Se Movimento 5 Stelle e Avs si sono espressi contro la suddetta relazione, il PD è stato capace ancora una volta di galleggiare in uno stucchevole “maanchismo” di veltroniana memoria. I democratici, infatti, dopo essersi opposti e aver votato contro i tre paragrafi incriminati, alla fine hanno però votato e approvato il documento nel suo complesso. Documento che, per la cronaca, contiene ancora quei paragrafi, confermati dal parlamento. Il solo dem ad astenersi sul voto complessivo della relazione è stato Marco Tarquinio, che per coerenza, pur riconoscendo l’importanza di chiedere una proroga sull’utilizzo dei fondi, non ha potuto comunque dire sì a un testo che prevede la possibilità di destinare all’approvvigionamento militare o a strategie di difesa le risorse pensate per sanità, alloggi o scuole.

Ancora una volta, dunque, il Partito Democratico perde un’occasione per tenere il punto e portare avanti un’idea che, in tante dichiarazioni, è stata sbandierata, cioè quella di non dirottare su armi e difesa i soldi utili allo sviluppo economico e sociale dell’UE. E non serve a niente sguinzagliare i Bonaccini o gli Zingaretti di turno per sottolineare il senso di responsabilità del partito rispetto alla necessità di aiutare le imprese a completare i progetti finanziati con il PNRR. Né serve poi chiedere alla premier Meloni di non spendere questi soldi per armi e investimenti militari.

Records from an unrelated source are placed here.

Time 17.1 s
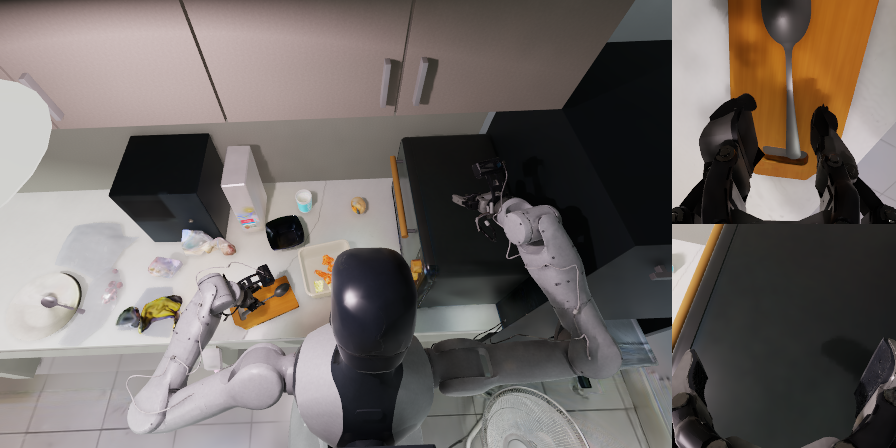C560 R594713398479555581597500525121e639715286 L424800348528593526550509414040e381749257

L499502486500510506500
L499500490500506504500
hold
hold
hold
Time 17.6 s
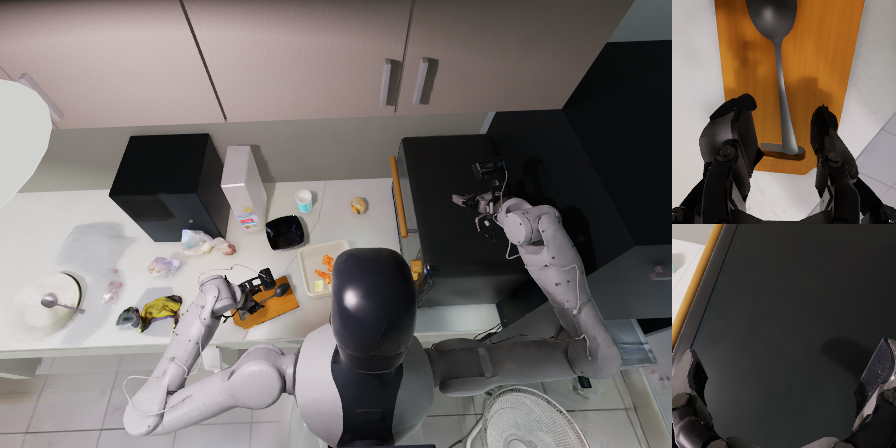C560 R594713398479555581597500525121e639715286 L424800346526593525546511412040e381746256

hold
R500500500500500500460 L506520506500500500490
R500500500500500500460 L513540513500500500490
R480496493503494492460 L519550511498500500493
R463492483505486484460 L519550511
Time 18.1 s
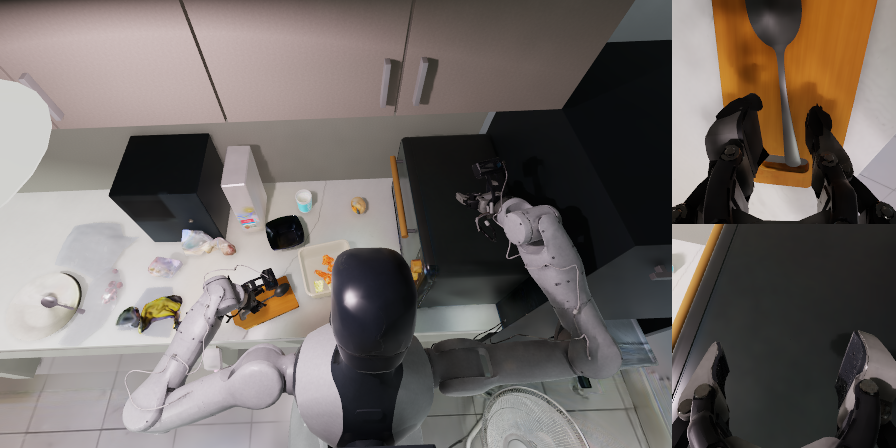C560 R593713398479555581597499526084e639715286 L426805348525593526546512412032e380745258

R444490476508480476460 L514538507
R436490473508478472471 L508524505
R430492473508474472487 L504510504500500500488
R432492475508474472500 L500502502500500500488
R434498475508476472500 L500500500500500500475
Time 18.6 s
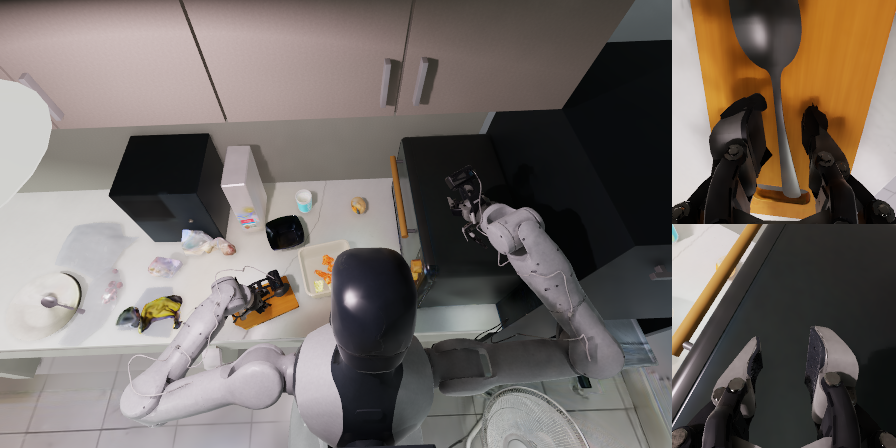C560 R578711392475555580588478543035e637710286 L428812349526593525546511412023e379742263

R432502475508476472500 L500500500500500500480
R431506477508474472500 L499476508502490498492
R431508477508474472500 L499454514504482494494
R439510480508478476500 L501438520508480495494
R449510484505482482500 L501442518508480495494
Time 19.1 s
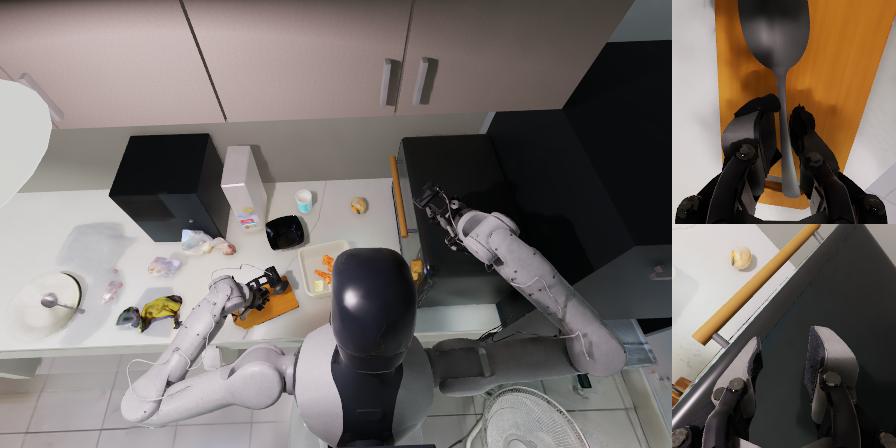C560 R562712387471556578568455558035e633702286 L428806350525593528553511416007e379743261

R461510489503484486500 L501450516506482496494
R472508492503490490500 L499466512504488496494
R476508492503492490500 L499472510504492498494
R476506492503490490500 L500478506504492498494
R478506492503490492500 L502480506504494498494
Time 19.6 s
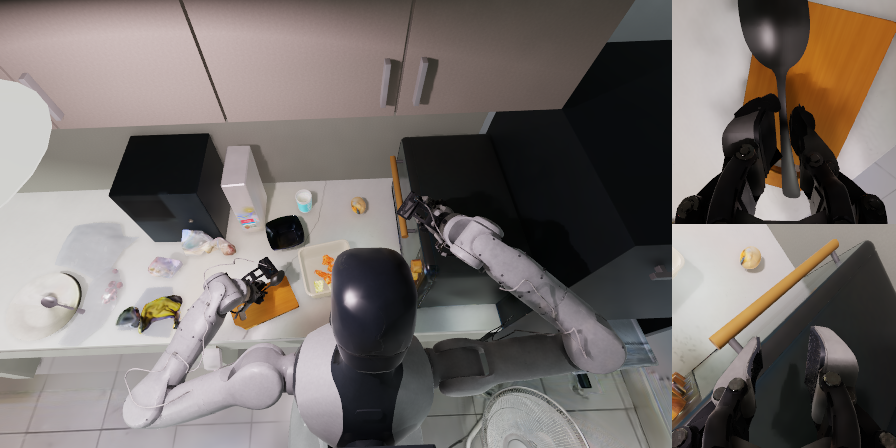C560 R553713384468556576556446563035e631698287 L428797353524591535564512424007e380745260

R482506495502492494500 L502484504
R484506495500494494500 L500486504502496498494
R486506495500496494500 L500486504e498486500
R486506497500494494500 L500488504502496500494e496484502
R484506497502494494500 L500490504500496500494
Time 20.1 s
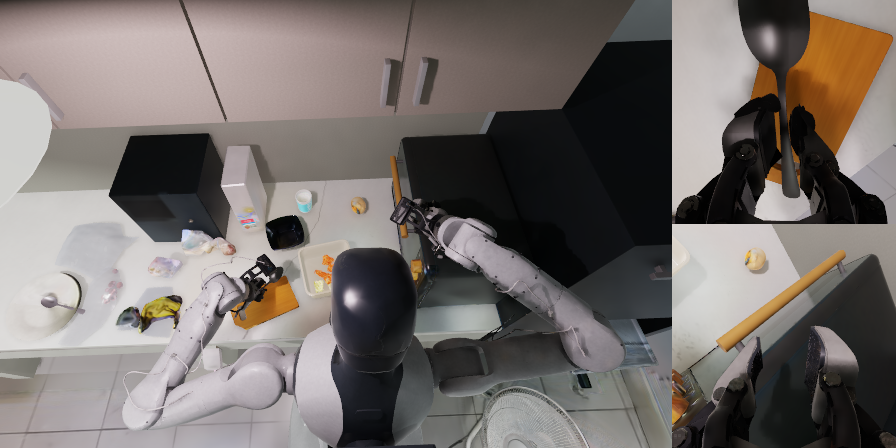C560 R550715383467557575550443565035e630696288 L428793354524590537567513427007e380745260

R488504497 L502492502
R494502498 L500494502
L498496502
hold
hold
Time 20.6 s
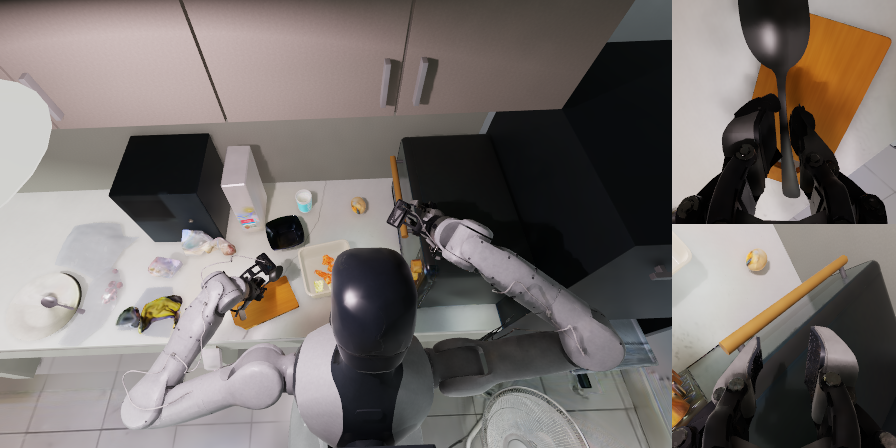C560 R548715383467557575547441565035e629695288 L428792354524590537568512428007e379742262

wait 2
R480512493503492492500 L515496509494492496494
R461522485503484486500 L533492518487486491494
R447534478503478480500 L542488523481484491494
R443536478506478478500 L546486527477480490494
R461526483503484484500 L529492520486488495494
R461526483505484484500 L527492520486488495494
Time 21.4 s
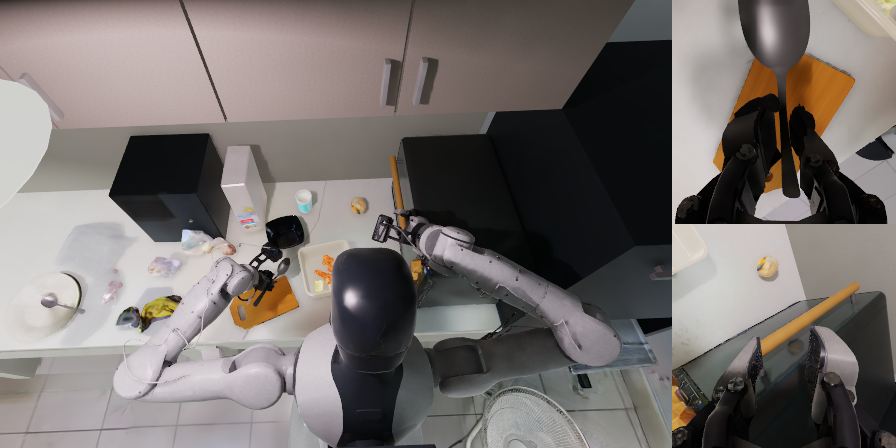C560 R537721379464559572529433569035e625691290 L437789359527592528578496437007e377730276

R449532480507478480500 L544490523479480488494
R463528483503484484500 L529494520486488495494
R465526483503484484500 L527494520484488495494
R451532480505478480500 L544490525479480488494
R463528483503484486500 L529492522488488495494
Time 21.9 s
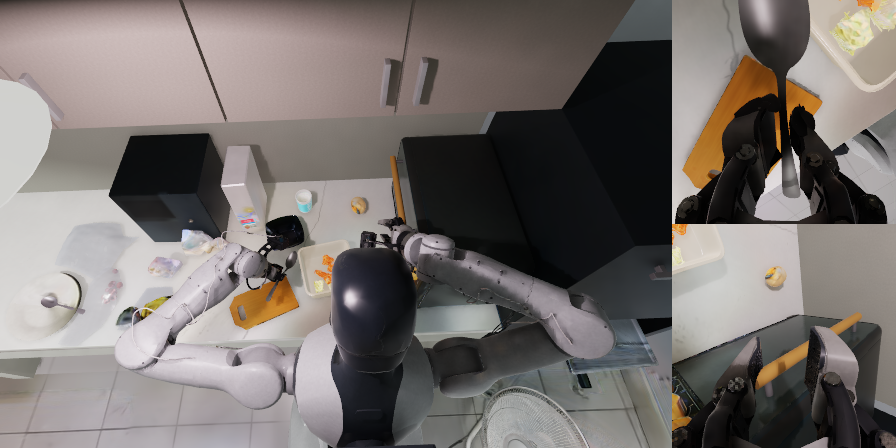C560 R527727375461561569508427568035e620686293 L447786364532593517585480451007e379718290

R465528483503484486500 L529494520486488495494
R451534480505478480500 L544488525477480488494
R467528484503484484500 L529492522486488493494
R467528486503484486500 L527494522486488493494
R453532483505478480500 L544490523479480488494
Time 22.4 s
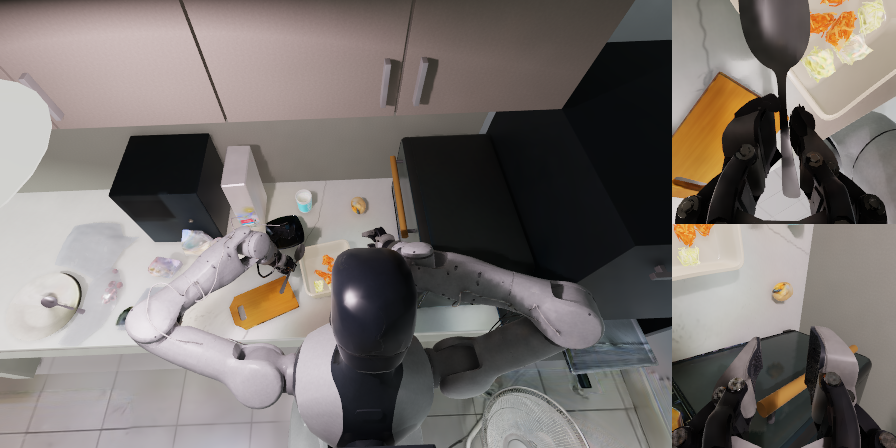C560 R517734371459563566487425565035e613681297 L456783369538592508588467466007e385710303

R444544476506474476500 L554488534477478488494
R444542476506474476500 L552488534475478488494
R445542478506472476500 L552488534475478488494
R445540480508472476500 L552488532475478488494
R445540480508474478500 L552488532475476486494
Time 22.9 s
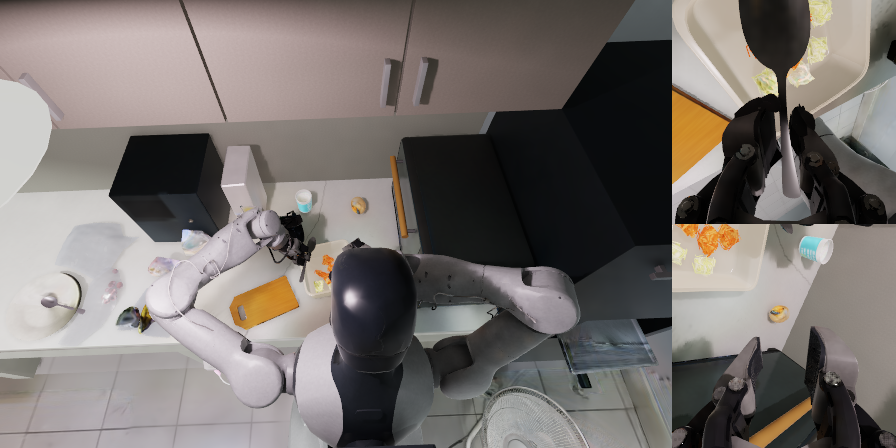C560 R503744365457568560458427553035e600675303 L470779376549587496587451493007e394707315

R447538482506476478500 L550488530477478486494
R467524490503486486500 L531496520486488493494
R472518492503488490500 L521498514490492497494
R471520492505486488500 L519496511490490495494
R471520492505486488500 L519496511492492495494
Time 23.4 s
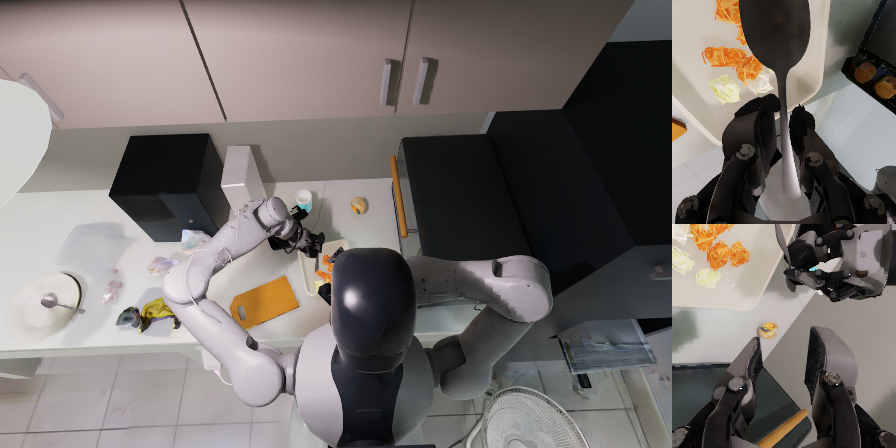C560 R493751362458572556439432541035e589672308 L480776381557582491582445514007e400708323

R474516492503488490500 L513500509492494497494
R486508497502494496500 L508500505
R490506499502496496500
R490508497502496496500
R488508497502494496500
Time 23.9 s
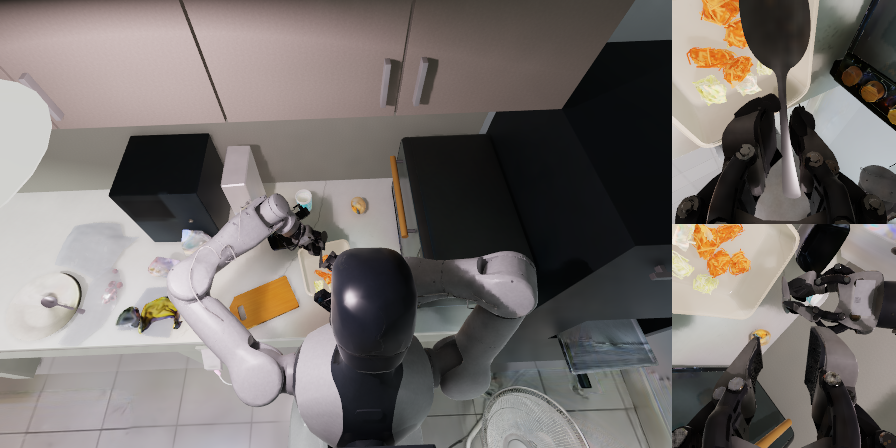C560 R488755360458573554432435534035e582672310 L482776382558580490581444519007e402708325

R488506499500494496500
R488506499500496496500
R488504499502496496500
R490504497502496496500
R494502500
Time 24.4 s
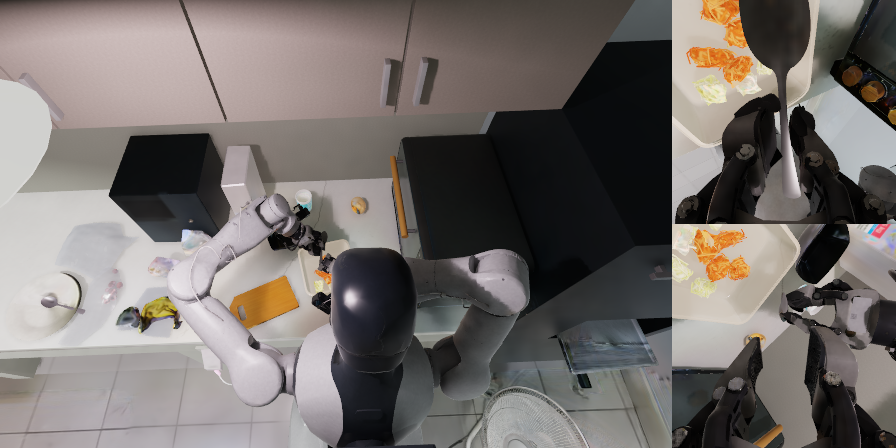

Non serve perché il punto di fondo non è tecnico o pratico, ma politico. E attiene all’identità di un partito che, per numeri e organizzazione, e anche per la qualità umana e culturale della sua leader, potrebbe provare a guidare un’opposizione e a costruire un’alternativa, ma che poi, sistematicamente, inciampa su un terreno cruciale: quello della credibilità.

La stessa che è venuta meno in tante circostanze in passato, ogniqualvolta il PD non ha avuto il coraggio, su temi pregnanti, di mettere un valore non negoziabile davanti a una convenienza strategica sul piano del consenso. Insomma, siamo alle solite. Se il governo italiano non ha alcun peso e non gode di alcuna considerazione nello scacchiere internazionale, un pezzo importante dell’opposizione, dal canto suo, non riesce a distinguersi, né a tirarsi fuori dalle lotte interne, dalle posizioni ambigue o codarde. Il “maanchismo”, alla fine, è ancora lì, a dondolare tra un sì e un no, nella periferia politica di un mondo che precipita e che non ammette più posizioni di comodo. Né scuse poco convincenti.